All of us have experienced anger at one time or another. In many ways, anger is unavoidable. Anger stems from unfulfilled or unmet expectations. If I’ve done a good job on a project at work, I may expect my boss to acknowledge and praise me for a job well done. If this does not happen, my unfulfilled expectation may leave me feeling angry. My anger may be directed towards my boss, my job or even myself. The anger may also be directed toward all three of these.
Any time there is a gap between our expectations and reality, we leave the door wide open to admit anger. However, once we recognize this anger, we are faced with a choice: do we accept or decline this anger?
Anger is not a comfortable emotion to experience, and recognizing when it occurs is key to every recovering addict. As addicts, we tend to want to numb these emotions by using drugs or alcohol. Short-term, this solution seems to work, but long-term, it solves nothing and only adds to the problem. The goal for addicts is to know how to deal with anger without turning to drugs or alcohol for relief.
Here are 4 steps to deal with anger without self-medicating.
1. Weigh your options.
The first step in dealing with anger is to recognize choice. There are a myriad of things we don’t control: the weather, the past, other people, intrusive thoughts, and physical sensations, even emotions. But there is something within these that we absolutely do control: our ability to choose. We choose what to do in response to the weather (get an umbrella!), what we learn from the past, how to respond to other people, and what we do in the context of intrusive thoughts, emotions and sensations. Importantly, we can choose whether to focus on the things we don’t control, or the things we do control. I suggest the latter.
A useful technique in recognizing such choice is a simple cost-benefit analysis. Envision someone who handles anger in a way that you respect and admire. Call him Mike. What words would you use to describe his style? Cool, calm, and collected? Easy-going? Assertive? Controlled? Accepting? Forgiving? Whatever word applies, write it down. But it has to be someone whose manner you respect and admire.
Afterwards, ask yourself four questions: What are the disadvantages or costs of anger? What are the advantages or benefits? Then ask: Do the benefits of anger outweigh the costs? Are they about equal? Or do the costs of anger outweigh the benefits?
2. Accept the circumstances.
We all have rules and expectations for our own and other people’s behavior. We even feel the weight of other people’s rules sometimes. The result of unmet expectations is anger, guilt, and pressure. We say things like the following: “She should listen to me,” “He should stay out of my way,” “I should have total control over this situation.” But the fact of the matter is that sometimes people don’t listen, they get in our way, and we don’t have the control we would like over the outcome of our actions.
As someone who loves to cook, nothing bothers me more than finding that my roommate has left a pile of dirty dishes in the sink instead of putting them in the dishwasher. When I see the dirty dishes, I automatically think: “He shouldn’t have left this mess for someone else (me) to clean up.” Needless to say, this evokes some strong feelings of anger.
This is the stage where I realize my choice in handling the situation. I can choose to ignore the mess and hang on to my anger; choose to express my anger by throwing the dishes at my roommate (not recommended); or choose to accept that I ultimately cannot control what my roommate will do, talk to him and ask him to take care of his dirty dishes. By calmly discussing the problem with my roommate, I allow myself the opportunity to let go of the anger and seek a more productive solution.
3. Act according to your values.
Finally, we can act in the direction of our values. If you’re not sure what your values are, ask yourself these two questions: 1) What do I want in the long run? 2) What constructive steps can I take in that direction?

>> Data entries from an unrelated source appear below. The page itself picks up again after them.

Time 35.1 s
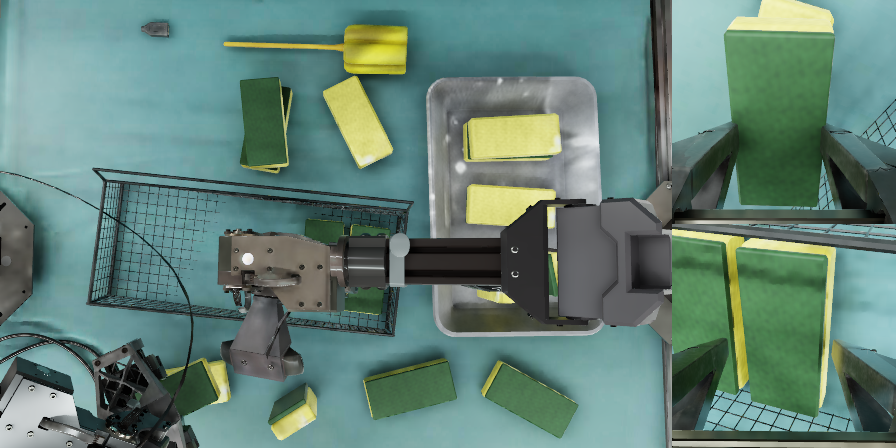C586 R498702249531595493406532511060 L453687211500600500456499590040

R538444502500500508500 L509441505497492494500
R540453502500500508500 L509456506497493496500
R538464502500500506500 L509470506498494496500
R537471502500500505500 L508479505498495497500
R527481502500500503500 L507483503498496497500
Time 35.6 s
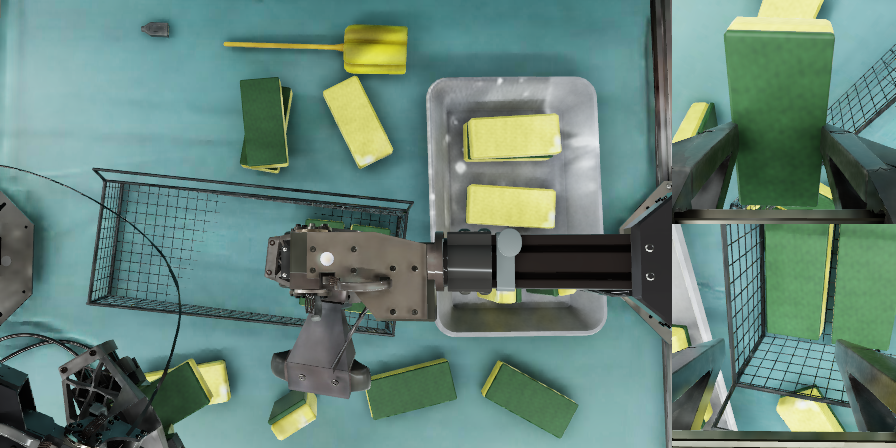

The fact of the matter is that people do ignore your wishes and intrude. What constructive actions can you take when that happens? You can continue to respect privacy, be truthful, fair, and principled in your interactions with others. In short, you can be part of the solution, not the problem.
From the above example it can clearly be seen that my roommate and I do not share the same values with regards to the dirty dishes. While it’s unlikely that I’ll change his values in this regard, I can handle the problem in a way that pays respect to my own values and seeks a solution that we can both live with. I have to accept the fact that my roommate may never change in this regard. Can I live with this fact or is this something that must be changed? Perhaps I need to find a new roommate or a new apartment. Regardless of my decision, the main point is that I need to find a solution that doesn’t keep me trapped in the feeling of anger.

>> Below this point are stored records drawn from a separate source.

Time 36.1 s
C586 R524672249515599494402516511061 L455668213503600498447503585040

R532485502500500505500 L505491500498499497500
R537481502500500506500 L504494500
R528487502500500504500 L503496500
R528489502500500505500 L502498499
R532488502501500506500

4. Seek professional help.
Cognitive Behavioral Therapy (CBT) has been proven to be an effective method of therapy for addiction and many other mental health issues. It provides insight into the reasons for the negative emotional states such as anxiety, depression and anger. It then provides the client with concrete actions that will retrain the thought-process to deal with these emotions in a more effective and healthy manner.

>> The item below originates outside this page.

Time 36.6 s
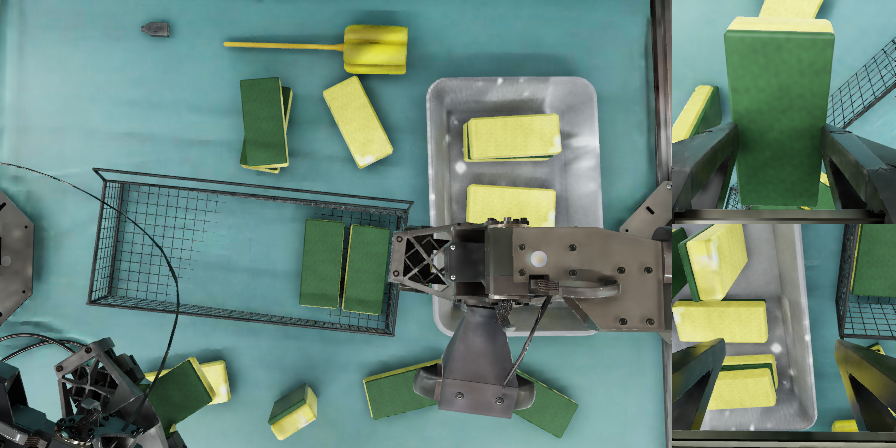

Typically, we are inclined to see anger as immediate and ourselves as out of control. An alternative view is to see anger as energy that arises when our expectations conflict with reality. It is energy to deal with this discrepancy. And our most important decision is what to do with this energy. Breaking anger into steps can enable us to recognize control, and give us more choices regarding both intervention and prevention.